= Second Apocalypse of James =

Christian Gnostic text

The Second Apocalypse of James is a Gnostic writing. It is the fourth tractate in Codex V in the Nag Hammadi library, immediately following the First Apocalypse of James. The order is a deliberate scribal choice, since the first text prepares James the Just for his death as a martyr, and the second text describes his death in detail. The existing Coptic version was likely translated in c. 300 AD from a Greek original written in c. 150 AD (possibly earlier than the First Apocalypse). In the text, James serves as a Gnostic redeemer who tries unsuccessfully to persuade the people to understand God before his martyrdom.

==Summary==
Because of the fragmentary state of the tractate, the speakers are not always clear. The beginning of the text is introduced as a discourse spoken by James the Just in Jerusalem, right before his death, and written down by the priest Mareim and shared with Theuda, father of James. James says to come with his wife Mary and relatives. James claims to have received revelation from the Pleroma of Imperishability and says that he obeyed Jesus. James calls himself the brother in secret who prayed to the Father. He recounts a visit from his step-brother Jesus, whom he did not recognize at first, but who called him "brother."

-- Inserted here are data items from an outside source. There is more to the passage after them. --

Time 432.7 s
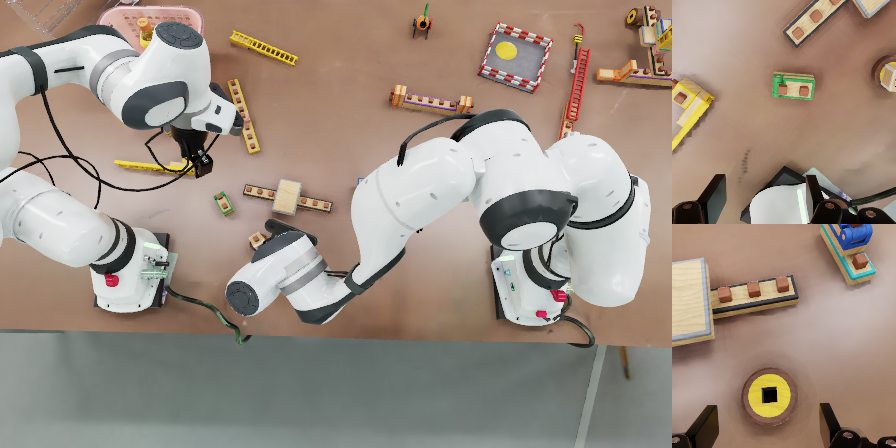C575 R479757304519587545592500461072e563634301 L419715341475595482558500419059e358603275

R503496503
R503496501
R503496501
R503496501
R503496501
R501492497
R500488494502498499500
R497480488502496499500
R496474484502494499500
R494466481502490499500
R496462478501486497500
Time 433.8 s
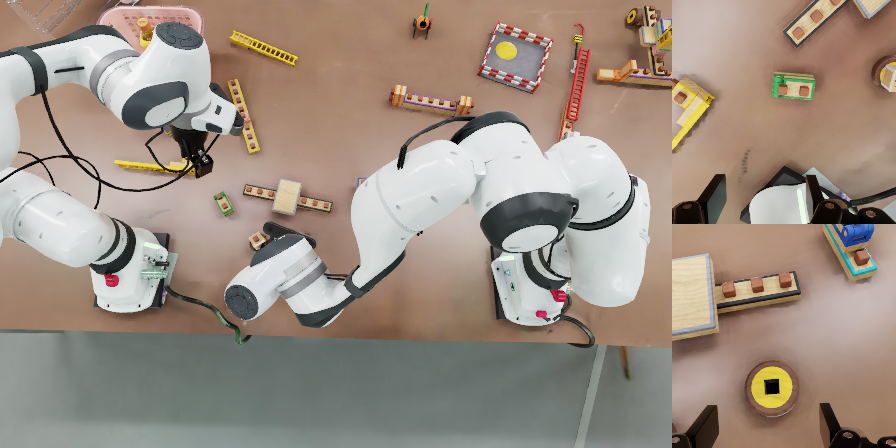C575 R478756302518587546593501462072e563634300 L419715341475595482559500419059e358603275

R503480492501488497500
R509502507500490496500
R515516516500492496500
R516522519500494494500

James goes on to talk about the virgin and how understanding the Father can be profitable. James warns about the false ruler, far from the aeons, who uses evil schemes, commits violence, and exercises unjust dominion. James says that the Father has compassion, is not limited by time or possessions, and is superior to those who are below. James saw things from a height and explains how they happened. He wishes to reveal things to those who seek to enter and walk in the way that is before the door. James is an illuminator and redeemer who will bring good among all. Those who are instructed in these things will come to rest and reign.

James states that Jesus kissed his mouth and called him beloved. Jesus claims to reveal hidden knowledge that neither the heavens nor their archons know. He also claims to reveal information that a being who boasts of being the only one and having power over everything did not know. Jesus told James to understand and know these revelations. James advises the crowd to renounce the difficult and variable way and walk in accordance with Jesus. Those who are ignorant are doomed to destruction and derision.

The people are not persuaded by James's speech and decide to stone him to death. They throw him down and drag him upon the ground before stoning him. James stretches out his hands and prays to God to save him from this place of sojourn and sinful flesh. He asks for forgiveness of his debts of the days of his life and renounces everyone except for God. The text ends with the James' falling silent after his prayer.

==Analysis==
The father of James is named as Theuda instead of Joseph. Some Christians consider James the Just to be the same person as James, son of Alphaeus, and so Theuda would be an alternate form of Alphaeus, since both names mean "flow" or "change."

James says that Jesus kissed his mouth, but this kiss is meant as a showing of equal status between them or of familial relation rather than being romantic.

In the text, Jesus calls James "my beloved" twice. Biblical scholar James Tabor believes that James is the disciple whom Jesus loved in the Gospel of John.